Shot a 40+ inch moose at @160 yards, offhand, standing, tight, arm-wrapped sling (no rest available) with a 180 gr .30-06 slug- probably Remington Corelokt. He spun 180 degrees with no evidence of hit and in two jumps was back into some of the nastiest old burn/second growth jungle I've ever tried to hunt thru. This was about 11:30 am, and we spent the rest of the day looking for him, up until an hour before dark (roughly 10 pm) looking for him. No blood or hair, but the sight picture on ignition had looked damned good. Finally we concluded i must have flat missed him.

10 days later, on my next trip in there (we were 5 miles off-road), I followed my nose to what was left of him - his hair, bones, antlers, and about 3" of squirming maggots. I was one step away from him before I could see him. From a chipped shoulder blade (bullet or bear?) and the original sight picture, I concluded my bullet had caught him a little high, and likely through one lung only. Still, he'd only gone about 150 yards, up onto this hillside back off the several moose trails we expected him to have followed (we lost his tracks in a welter of tracks after about 50 yards). The hillside was composed almost entirely of 8 foot high second growth birch one could barely force one's way through, with an almost impassible array of fallen, burned, big-timber spruce deadfalls from the fire 12 years before. He had run up the hillside, off-trail, and hid himself in a little 10' diameter circle of 8 to 10 foot high spruce trees- maybe 12 or 14 trees in all, with a moose length opening inside- I'm thinking they grew up around the perimeter of an old squirrel midden after the fire. At any rate, one could not see inside until stepping through the screen of branches.

That was 1982, and if I knew then, what I know now, about moose... but I'm still learning....so that's no excuse. Jack-straw deadfalls to 5 or 6 feet high all around this circle of spruce diverted me around it, both sides, on our first and the following two grid searches of the hillside. On my first pass, less than 10 minutes after the shot, I passed within 15 feet of the bull- and on the back track, maybe 25 feet on the uphill side. and twice more within about 30 feet. He was obviously already dead, or I'd have heard him on that first pass by...and that was the lone spruce patch on that whole hill-side...

The lesson here was that if the terraine is defeating you- that's probably where you should investigate - especially if there is an outstanding patch of cover- even 12 feet wide....

The other one was 4 or 5 years later- again a mid-40's bull, a not perfectly broadside shot, through a screen of brush, using my forked walking stick as a rest at about 60 yards, with a .338 Mag and 250 grain Nosler Partitions.

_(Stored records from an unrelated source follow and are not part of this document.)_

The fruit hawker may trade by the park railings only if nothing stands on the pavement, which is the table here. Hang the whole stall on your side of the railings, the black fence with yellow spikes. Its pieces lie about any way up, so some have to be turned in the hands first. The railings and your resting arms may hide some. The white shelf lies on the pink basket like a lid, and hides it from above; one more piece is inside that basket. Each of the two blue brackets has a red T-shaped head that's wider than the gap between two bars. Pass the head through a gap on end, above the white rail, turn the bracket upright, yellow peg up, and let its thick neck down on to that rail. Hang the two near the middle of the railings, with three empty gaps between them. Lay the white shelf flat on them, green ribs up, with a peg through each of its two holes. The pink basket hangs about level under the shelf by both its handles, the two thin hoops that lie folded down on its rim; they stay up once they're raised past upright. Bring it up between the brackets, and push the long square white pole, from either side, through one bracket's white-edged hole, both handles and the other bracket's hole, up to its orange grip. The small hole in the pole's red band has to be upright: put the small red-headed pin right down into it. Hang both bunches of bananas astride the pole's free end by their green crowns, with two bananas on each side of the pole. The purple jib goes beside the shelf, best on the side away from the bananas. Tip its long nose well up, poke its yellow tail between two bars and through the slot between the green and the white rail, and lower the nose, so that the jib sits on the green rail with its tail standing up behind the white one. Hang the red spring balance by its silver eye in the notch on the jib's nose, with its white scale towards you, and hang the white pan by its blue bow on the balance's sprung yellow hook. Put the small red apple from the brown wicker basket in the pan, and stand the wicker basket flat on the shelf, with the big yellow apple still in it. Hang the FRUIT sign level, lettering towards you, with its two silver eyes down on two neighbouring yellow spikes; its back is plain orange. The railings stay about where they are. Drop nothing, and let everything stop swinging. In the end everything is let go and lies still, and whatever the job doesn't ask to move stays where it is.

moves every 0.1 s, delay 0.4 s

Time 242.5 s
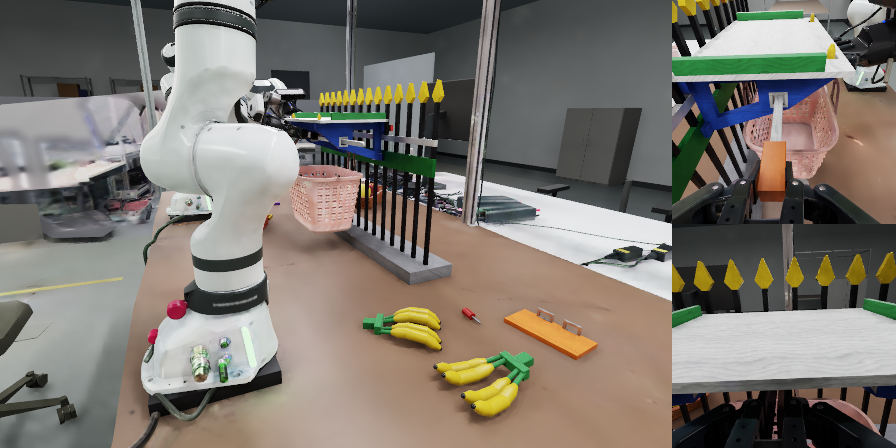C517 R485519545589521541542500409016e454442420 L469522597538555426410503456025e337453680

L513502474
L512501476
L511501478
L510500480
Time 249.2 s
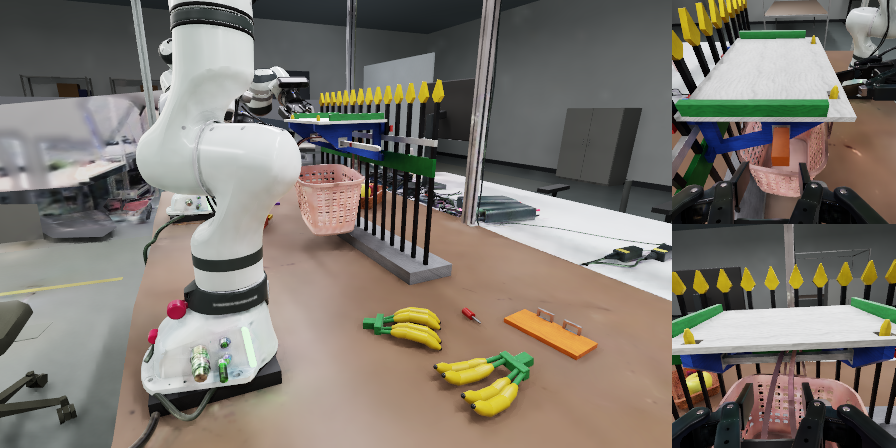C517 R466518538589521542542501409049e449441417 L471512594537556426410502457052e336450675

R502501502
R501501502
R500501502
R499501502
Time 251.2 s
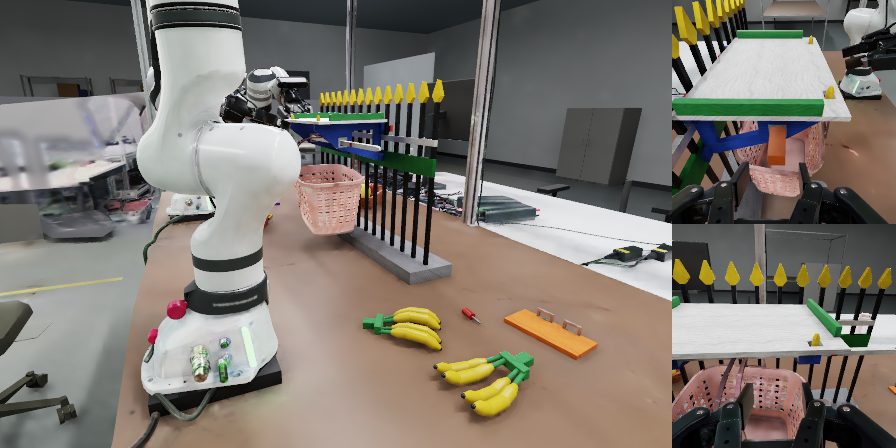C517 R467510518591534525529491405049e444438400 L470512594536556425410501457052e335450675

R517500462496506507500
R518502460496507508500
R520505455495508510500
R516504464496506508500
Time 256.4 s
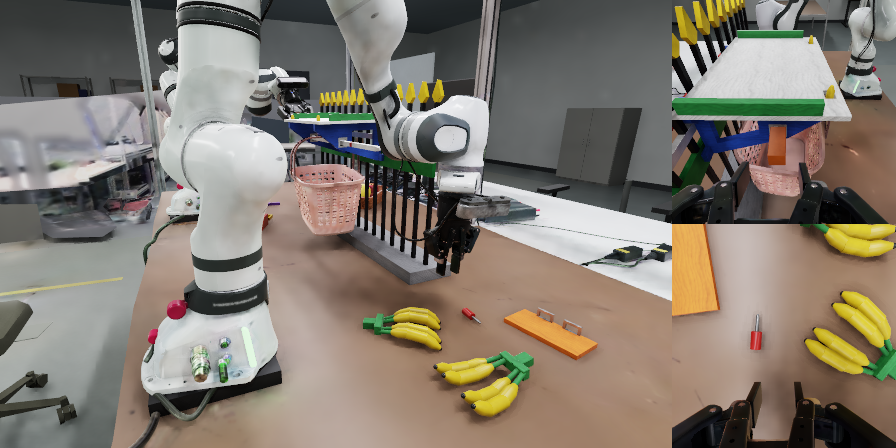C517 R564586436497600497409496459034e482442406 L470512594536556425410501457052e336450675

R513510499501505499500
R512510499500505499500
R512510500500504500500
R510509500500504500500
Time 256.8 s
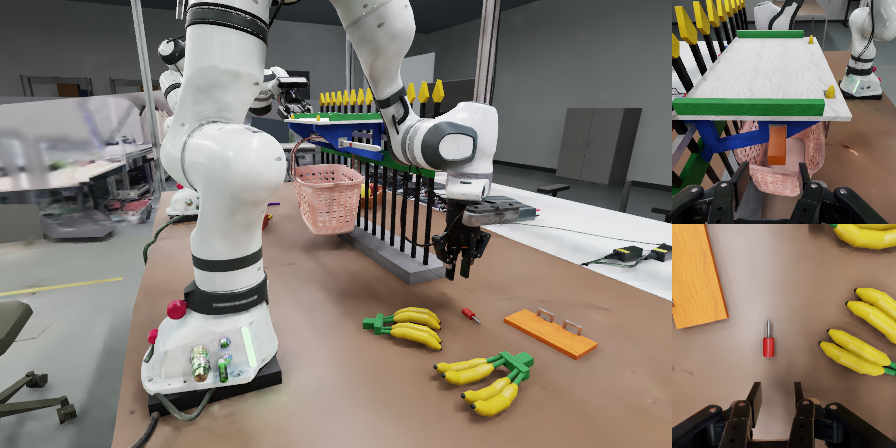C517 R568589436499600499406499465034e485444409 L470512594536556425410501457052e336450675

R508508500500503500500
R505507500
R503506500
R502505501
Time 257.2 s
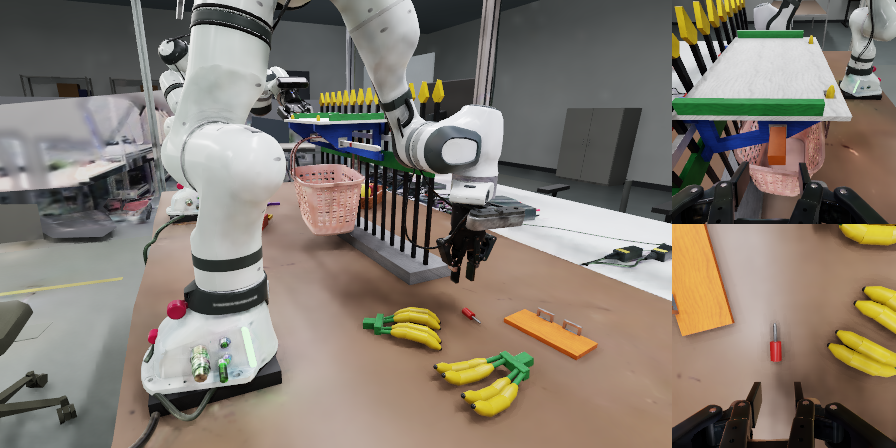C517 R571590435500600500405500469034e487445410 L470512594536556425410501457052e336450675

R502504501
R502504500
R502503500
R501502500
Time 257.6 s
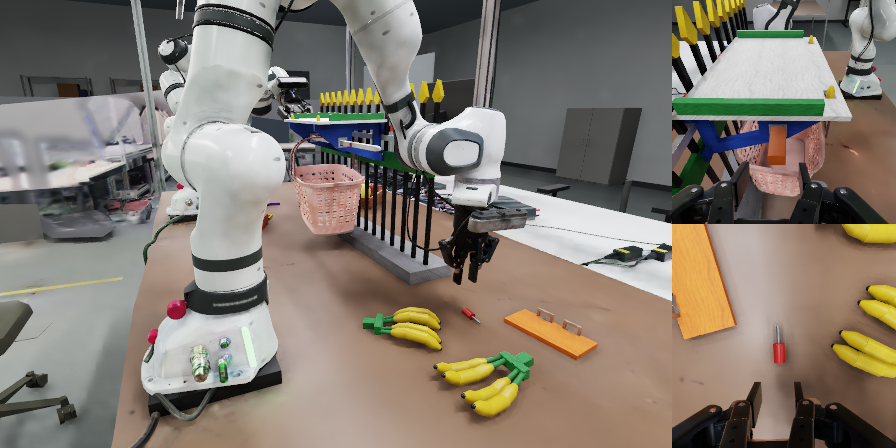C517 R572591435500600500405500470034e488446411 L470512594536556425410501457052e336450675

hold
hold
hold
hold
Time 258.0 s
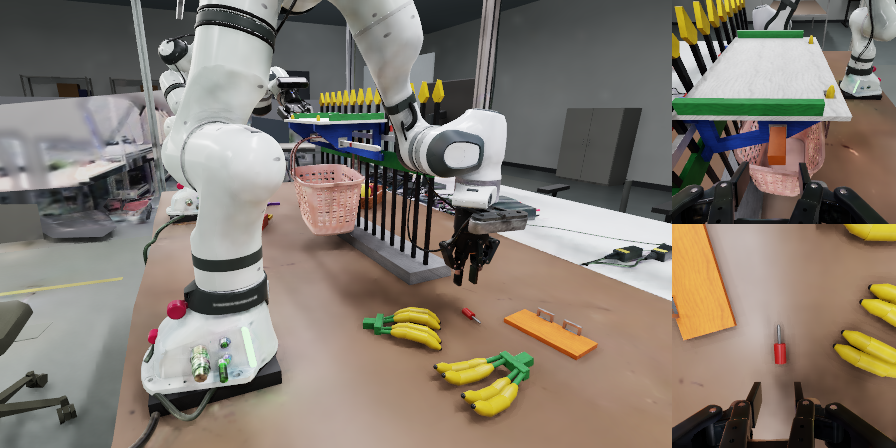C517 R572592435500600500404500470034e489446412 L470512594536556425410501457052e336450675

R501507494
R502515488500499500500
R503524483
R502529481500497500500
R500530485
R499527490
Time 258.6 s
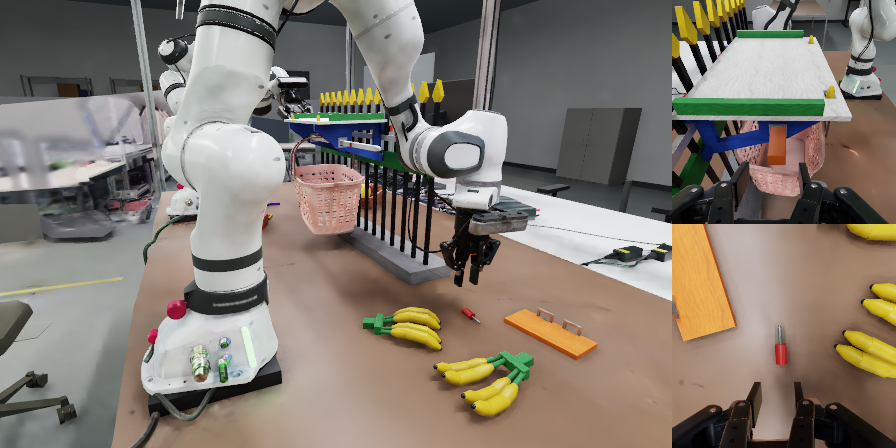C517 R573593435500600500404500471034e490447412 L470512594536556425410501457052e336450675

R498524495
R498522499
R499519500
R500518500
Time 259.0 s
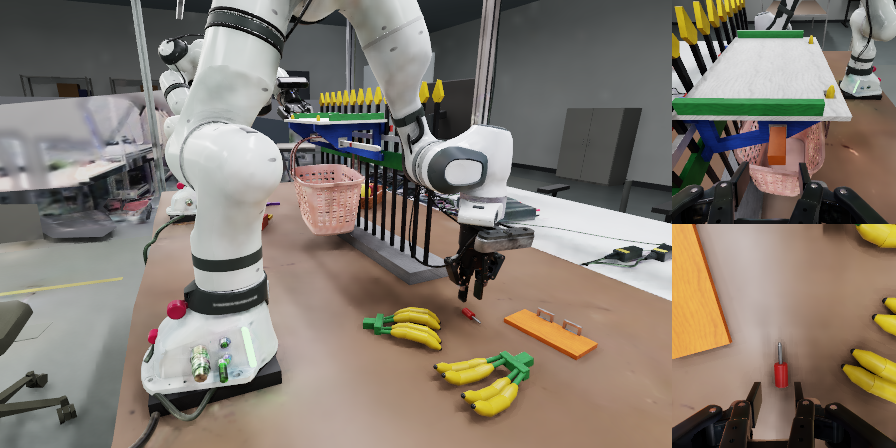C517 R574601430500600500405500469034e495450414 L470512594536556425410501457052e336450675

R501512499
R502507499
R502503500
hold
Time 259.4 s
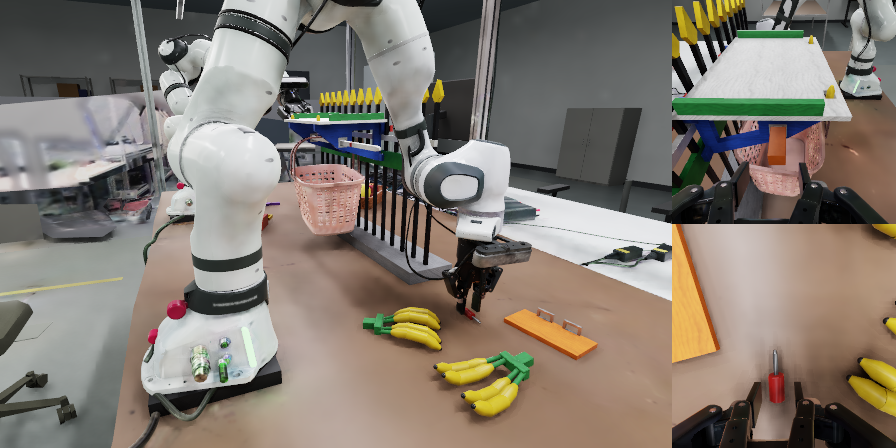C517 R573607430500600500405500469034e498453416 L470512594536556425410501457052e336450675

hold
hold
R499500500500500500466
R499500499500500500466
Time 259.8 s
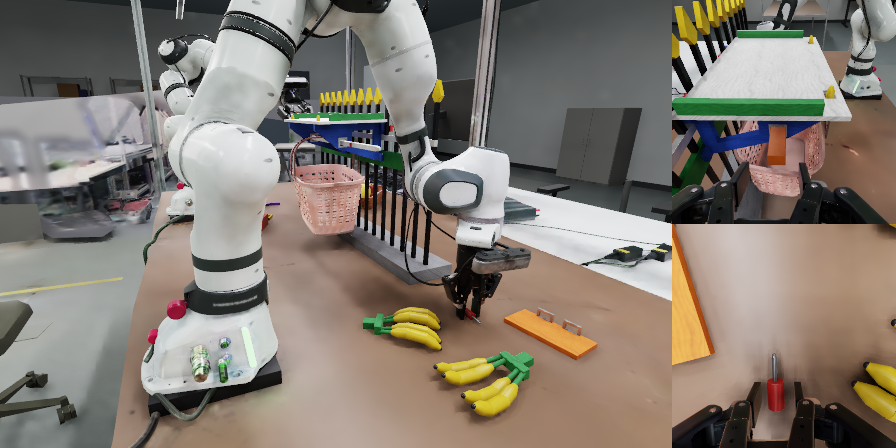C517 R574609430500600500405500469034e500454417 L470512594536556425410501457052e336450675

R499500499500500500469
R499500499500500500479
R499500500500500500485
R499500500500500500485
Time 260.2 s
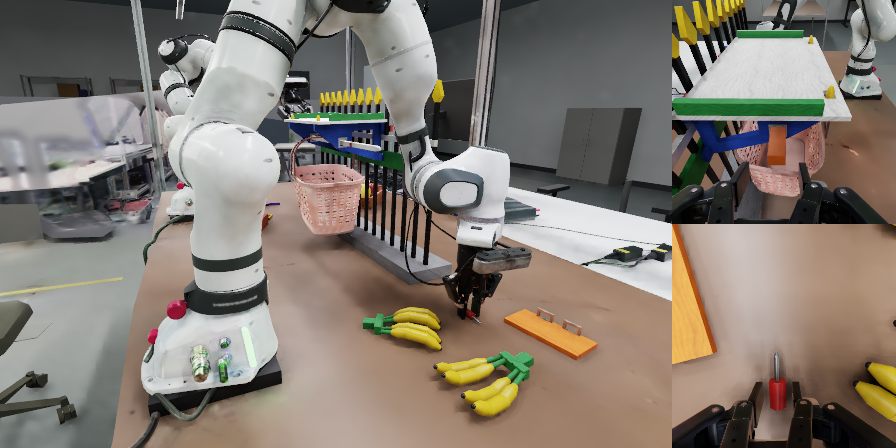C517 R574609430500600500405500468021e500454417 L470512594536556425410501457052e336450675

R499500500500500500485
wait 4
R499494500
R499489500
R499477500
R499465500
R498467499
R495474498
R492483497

At the shot the bull bolted out of sight, followed by his cow, up and over a little 20 foot high ridge. We waited 10 minutes and followed, only to find the cow hanging out about 150 yards away. She would not leave, and we walked within 30 yards of her many times - sometimes within 30 feet, just knowing that bull was there somewhere within yards. 3 hours later, at dark, we had to give it up. The next weekend, by pure dumb luck I stumbled on the dead bull, less than 20 yards from where I'd shot him. Apparently this was again a poor one-lung hit, and he lived long enough that on our first follow up, he circled back to his original position to avoid us, which we simply did not search again," knowing" from his bolting sounds and that damned cow, that he was down over "that-a-way"! What really bothers me is that I thought I'd "almost heard a sound" back that way - and didn't investigate it...

And then, on one of my search patterns, IF I had taken 3 or 4 more steps down the main game-trail toward his original position-at-shot I'd have seen him at the base of the ridge, 20 yards away - no doubt down and dead at the time. Only 150 yards to the canoe, too...

Don't limit your search with dumb-chit assumptions...and if you thought you almost heard something- you probably did.

At this point in my moose hunting in this kind of cover, I gave up all quartering shots on moose. I no longer accept a double-lunger, either, if I have a choice (found those two bolters, but not without difficulty!. And trust me, following a blood trail after dark by flashlight in brown bear country is just no fun at all.) Head and CNS shots have worked 100% in this situation for me ever since. Still prefer the double lunger in more open country, especially at longer ranges and smaller animals.

And there was one memorable deliberate spine shot just forward of the pelvic girdle at @ 70 yards. He went straight down, of course, but I was still only two steps away from him before i could see his antlers, and another step closer to his butt before the finishing shot. (.338 - 250 gr.)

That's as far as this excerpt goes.